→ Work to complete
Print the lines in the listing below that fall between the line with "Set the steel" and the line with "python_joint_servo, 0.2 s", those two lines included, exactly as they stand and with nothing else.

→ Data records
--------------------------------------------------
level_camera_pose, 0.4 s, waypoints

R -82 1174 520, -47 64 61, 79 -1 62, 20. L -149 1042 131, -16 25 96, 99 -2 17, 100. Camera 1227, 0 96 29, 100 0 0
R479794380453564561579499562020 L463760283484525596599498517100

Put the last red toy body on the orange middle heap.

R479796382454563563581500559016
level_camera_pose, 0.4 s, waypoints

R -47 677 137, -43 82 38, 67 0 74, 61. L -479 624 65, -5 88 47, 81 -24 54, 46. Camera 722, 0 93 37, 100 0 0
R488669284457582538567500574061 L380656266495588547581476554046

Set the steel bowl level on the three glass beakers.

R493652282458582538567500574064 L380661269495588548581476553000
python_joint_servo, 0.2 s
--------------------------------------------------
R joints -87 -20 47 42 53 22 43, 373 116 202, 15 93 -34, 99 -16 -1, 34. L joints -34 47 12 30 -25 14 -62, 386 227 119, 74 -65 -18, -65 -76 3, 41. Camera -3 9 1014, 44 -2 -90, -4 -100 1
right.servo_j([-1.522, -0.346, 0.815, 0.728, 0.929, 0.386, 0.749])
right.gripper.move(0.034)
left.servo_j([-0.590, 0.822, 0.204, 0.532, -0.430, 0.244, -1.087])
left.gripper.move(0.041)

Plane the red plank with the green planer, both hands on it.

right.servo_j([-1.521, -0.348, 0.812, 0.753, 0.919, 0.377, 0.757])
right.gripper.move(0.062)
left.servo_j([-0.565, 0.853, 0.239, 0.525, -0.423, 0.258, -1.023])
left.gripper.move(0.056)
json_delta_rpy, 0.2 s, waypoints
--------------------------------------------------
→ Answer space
Set the steel bowl level on the three glass beakers.

R493652282458582538567500574064 L380661269495588548581476553000
python_joint_servo, 0.2 s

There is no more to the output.